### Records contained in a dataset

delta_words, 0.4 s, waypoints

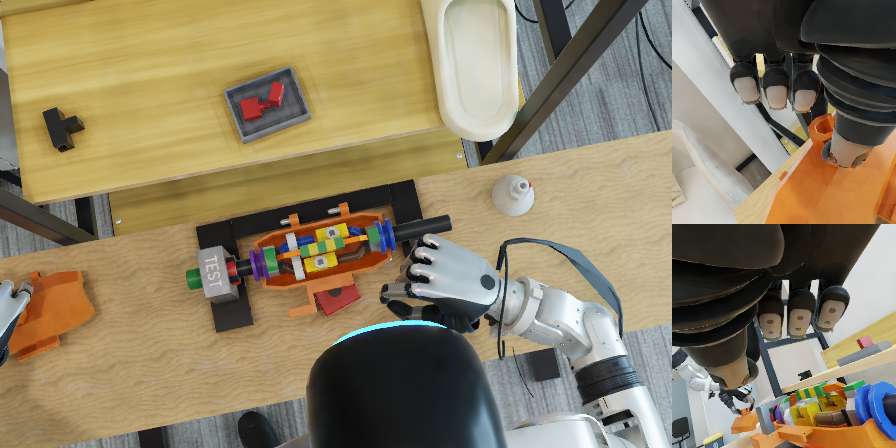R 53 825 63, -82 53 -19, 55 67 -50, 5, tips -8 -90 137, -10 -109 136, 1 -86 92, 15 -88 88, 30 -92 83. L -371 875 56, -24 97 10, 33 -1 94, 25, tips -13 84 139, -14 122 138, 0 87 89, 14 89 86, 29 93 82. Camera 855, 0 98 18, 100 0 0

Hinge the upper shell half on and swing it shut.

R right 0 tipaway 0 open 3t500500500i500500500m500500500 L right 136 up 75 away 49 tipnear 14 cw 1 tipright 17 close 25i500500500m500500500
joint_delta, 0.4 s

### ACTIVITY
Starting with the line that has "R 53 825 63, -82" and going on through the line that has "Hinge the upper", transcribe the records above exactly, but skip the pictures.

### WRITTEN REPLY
R 53 825 63, -82 53 -19, 55 67 -50, 5, tips -8 -90 137, -10 -109 136, 1 -86 92, 15 -88 88, 30 -92 83. L -371 875 56, -24 97 10, 33 -1 94, 25, tips -13 84 139, -14 122 138, 0 87 89, 14 89 86, 29 93 82. Camera 855, 0 98 18, 100 0 0

Hinge the upper shell half on and swing it shut.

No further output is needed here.